From a sustainability perspective, RFID can be used to help better understand the product journey and its impact to the environment. From a loss prevention perspective, RFID can help keep more products in the store. The possibilities are endless and all roads lead to better understand the customer.
I’m not sure about the impact on marketing, but the requirement for real-time inventory is a pretty commanding reason to implement item-level RFID.
Retailers have made major investments in RFID to this point but the technology does have its limitations. There are also new Bluetooth-based alternatives coming to market that may have a lower cost of entry than going the RFID route. We came across some in our NRF Show-related discussions and they appear to hold promise. Only real world vetting will prove that one way or the other.
For nearly 30 years, we have been excited about RFID and how it could transform retail and improve efficiency. Over that time, more and more uses have been identified helping to improve the return on investment, but it is still a difficult one to justify until the cost of the technology falls further. As more retailers take up RFID the price of the tags will fall further. The technology around the accuracy of reads has improved markedly and is now in the very high 90s, making it a realistic proposition.
The use of this technology for marketing can only improve its ROI and as usual marketing seem to have greater influence in technology spending so it is likely that this may make the critical difference. There is no argument from people in supply chain if marketing generate the demand for RFID as supply chain will really be the big beneficiaries with greater inventory accuracy and information on shopper behaviour and movement. Could it be that we are finally close to RFID delivering its full potential?

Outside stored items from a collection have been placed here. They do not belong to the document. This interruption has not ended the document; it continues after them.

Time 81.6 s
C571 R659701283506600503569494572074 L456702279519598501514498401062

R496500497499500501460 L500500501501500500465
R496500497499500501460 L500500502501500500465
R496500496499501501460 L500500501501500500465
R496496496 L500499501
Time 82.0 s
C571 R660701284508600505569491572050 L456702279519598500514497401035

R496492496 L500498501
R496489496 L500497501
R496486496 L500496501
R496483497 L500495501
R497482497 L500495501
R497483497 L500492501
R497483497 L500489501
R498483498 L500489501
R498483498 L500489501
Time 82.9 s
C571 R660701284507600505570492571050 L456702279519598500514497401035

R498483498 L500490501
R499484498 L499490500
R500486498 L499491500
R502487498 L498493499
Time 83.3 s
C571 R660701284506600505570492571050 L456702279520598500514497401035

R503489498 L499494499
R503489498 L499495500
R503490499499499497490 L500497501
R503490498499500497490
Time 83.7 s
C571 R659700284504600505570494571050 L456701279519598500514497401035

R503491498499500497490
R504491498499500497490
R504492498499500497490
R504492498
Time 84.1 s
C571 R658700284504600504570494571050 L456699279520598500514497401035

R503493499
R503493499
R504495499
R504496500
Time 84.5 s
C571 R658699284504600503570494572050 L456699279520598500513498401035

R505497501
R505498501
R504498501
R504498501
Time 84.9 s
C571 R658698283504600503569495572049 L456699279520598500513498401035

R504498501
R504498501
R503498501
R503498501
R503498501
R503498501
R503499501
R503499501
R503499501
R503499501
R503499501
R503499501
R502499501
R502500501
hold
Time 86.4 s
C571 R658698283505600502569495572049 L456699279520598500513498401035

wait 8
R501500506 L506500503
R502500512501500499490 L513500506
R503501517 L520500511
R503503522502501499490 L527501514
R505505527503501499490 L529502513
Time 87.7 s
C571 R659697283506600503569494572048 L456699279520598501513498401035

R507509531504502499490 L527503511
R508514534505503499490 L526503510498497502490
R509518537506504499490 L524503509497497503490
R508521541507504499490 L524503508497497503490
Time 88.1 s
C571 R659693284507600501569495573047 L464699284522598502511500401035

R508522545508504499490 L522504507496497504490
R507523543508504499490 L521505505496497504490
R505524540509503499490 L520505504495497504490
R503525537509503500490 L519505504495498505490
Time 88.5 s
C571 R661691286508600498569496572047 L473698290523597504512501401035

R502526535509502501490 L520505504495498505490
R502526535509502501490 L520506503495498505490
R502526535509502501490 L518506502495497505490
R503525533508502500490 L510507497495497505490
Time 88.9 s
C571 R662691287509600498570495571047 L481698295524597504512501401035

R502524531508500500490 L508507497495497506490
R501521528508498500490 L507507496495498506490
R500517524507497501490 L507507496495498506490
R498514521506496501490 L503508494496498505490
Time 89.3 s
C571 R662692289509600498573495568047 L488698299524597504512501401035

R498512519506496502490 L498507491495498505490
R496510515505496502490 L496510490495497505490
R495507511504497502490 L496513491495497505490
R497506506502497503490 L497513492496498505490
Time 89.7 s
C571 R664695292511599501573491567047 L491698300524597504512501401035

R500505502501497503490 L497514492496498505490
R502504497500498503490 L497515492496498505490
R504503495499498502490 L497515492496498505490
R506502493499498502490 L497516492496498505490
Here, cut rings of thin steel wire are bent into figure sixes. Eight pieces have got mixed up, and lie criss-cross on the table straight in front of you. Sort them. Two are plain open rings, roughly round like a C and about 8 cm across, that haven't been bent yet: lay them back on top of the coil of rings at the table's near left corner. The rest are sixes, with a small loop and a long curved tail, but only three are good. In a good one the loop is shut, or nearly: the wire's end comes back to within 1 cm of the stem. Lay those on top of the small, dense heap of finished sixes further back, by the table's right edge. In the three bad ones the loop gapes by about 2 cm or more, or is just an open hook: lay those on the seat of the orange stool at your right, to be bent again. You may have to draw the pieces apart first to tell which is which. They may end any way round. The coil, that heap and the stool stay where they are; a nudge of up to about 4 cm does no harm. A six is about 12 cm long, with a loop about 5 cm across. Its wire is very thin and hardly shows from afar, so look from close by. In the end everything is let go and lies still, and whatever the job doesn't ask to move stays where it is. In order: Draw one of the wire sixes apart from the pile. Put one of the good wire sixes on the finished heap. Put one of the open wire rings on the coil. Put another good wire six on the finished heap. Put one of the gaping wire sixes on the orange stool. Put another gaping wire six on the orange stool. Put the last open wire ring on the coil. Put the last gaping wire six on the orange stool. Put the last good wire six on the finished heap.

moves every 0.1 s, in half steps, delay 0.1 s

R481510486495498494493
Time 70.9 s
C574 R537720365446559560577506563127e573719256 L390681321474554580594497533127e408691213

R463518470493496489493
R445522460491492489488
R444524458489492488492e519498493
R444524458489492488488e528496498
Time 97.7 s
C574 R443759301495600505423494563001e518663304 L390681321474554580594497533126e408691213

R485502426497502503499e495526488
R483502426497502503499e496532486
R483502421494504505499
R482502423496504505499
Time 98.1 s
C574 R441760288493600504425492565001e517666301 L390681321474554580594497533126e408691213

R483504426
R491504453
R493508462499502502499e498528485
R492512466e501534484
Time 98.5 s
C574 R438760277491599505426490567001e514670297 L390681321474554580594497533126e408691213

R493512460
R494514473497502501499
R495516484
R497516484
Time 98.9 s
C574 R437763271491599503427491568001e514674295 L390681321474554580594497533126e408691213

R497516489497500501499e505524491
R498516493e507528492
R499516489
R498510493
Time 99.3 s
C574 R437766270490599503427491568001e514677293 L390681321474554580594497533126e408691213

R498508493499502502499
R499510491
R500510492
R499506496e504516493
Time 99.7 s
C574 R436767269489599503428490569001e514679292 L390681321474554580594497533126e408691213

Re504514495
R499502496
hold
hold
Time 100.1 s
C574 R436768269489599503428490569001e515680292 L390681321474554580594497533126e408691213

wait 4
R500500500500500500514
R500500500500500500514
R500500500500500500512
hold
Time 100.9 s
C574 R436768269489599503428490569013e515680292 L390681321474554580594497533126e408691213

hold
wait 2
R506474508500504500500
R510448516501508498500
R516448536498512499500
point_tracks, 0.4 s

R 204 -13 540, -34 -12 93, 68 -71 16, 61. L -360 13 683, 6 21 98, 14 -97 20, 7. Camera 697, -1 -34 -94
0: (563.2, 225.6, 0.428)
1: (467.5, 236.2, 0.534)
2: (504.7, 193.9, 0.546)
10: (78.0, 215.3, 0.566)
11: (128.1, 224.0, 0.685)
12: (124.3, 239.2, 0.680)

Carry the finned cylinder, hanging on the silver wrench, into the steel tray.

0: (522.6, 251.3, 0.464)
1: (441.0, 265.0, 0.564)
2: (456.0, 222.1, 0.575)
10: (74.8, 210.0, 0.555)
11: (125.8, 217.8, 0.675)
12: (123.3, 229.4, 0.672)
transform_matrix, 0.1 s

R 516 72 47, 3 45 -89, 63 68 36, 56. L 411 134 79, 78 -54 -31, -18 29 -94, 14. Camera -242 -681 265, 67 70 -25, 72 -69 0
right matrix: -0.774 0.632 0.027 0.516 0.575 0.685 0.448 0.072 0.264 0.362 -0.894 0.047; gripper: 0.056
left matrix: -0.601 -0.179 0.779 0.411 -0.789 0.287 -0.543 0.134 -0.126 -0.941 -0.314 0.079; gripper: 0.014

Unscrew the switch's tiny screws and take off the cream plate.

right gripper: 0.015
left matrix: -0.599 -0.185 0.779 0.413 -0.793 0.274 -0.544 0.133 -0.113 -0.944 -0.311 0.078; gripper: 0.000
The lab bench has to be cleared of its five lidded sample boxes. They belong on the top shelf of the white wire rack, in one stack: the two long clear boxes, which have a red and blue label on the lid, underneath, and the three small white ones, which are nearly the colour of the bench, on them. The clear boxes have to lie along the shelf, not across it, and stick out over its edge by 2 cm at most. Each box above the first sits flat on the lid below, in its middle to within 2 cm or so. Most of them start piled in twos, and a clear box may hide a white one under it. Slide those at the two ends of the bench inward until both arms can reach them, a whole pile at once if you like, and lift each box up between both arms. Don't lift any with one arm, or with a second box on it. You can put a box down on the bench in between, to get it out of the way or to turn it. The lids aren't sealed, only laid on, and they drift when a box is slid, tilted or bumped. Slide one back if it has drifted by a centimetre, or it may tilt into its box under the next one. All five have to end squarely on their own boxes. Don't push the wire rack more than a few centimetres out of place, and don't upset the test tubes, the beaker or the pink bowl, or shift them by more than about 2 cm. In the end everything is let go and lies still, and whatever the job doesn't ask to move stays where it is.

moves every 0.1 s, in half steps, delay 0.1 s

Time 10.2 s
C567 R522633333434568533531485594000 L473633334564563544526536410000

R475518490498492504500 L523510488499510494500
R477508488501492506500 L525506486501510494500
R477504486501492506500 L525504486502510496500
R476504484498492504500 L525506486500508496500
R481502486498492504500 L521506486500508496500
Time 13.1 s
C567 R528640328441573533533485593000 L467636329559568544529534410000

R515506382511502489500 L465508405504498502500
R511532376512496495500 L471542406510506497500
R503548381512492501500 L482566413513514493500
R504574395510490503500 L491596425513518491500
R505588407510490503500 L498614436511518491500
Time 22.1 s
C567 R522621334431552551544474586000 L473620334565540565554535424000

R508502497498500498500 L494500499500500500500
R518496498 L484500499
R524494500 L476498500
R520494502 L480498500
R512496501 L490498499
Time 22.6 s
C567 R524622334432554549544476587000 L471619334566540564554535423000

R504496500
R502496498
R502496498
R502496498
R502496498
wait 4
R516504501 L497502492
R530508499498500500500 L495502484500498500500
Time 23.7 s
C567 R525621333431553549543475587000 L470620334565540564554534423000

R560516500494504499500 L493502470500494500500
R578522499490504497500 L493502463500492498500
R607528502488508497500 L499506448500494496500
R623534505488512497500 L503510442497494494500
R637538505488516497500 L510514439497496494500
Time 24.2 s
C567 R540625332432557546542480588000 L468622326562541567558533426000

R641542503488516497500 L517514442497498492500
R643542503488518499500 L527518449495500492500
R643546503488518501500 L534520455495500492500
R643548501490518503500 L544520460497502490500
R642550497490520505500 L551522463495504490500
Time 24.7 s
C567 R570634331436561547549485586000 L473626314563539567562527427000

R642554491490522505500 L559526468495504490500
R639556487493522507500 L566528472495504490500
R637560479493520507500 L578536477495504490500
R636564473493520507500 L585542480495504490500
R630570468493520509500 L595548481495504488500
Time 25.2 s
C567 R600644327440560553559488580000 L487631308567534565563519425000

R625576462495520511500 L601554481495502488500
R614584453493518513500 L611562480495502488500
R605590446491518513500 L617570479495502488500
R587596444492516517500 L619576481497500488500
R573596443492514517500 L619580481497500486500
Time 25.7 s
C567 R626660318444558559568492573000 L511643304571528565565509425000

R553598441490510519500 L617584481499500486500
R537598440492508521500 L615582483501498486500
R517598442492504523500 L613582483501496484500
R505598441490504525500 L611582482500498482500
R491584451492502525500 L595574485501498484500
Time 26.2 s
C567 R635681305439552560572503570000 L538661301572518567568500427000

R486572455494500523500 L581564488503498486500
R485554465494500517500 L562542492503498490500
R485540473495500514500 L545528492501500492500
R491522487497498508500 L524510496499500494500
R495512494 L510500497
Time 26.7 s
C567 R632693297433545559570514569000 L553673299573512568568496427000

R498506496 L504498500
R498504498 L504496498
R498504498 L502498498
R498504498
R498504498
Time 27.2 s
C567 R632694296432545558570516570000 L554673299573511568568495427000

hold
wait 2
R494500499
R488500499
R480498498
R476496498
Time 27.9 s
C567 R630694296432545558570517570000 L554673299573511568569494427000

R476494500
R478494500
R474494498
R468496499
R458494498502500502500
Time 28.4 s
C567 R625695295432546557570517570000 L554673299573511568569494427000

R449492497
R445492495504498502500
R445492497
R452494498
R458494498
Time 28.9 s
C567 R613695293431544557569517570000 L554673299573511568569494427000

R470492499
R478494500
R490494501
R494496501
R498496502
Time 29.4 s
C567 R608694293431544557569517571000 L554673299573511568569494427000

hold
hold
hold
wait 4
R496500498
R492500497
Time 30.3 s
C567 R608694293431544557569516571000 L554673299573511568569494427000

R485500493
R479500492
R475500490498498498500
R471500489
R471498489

Many retailers are now taking a more serious look at RFID, as the multiple business use cases are extremely compelling. RFID enables inventory accuracy and marketing intelligence on product affinity patterns which drives upsell promotional opportunities. RFID has been cost prohibitive for many products, but now the lower cost tags are making it a viable option and we may see a much greater adoption in the next couple of years.
Today’s lower chip costs are essential for brands to adopt RFID standards for system-wide success. In the past, RFID tagging was too cost-prohibitive for manufacturers to willingly get on board.
RFID offers timely solutions by reducing out-of-stocks and boosting efficient checkouts. Personalized recommendations and understanding the relationships among products can also yield marketing insights that drive growth.
The question is not “should retailers add RFID to their tool box?” The question should be “why haven’t retailers added RFID to their tool box?”
Sadly, I’m old enough to remember that last, “RFID Will Save Retail Campaign.” Not only have none of the original problems with the technology been solved, but sensor technology and AI/ML interfaces have moved on. I’d be more interested in seeing SmartDust being tested in-store. The problem with RFID was always the chips themselves and their reaction to humidity, variable temperatures, etc., etc. and the ditto with the readers. I’ve seen betas of SmartDust so sensitive you can spray it on a lamp post and it will tell you the general health of people walking down the street. Are we “there” yet? No. But, we aren’t that far away. Retailers and CPG companies need to get ahead of new technologies in a much more aggressive way before they are lapped by new competition and the consumer.
In-store marketing? I’m not convinced, but as a marketer, building trust in your brand is huge. That includes inventory trust. If you oversell and have to cancel an order, will the customer shop with you again? Or go elsewhere?
RFID isn’t perfect. It doesn’t work well on all products. But when it does, the boost it gives to product availability accuracy before the buy button is huge.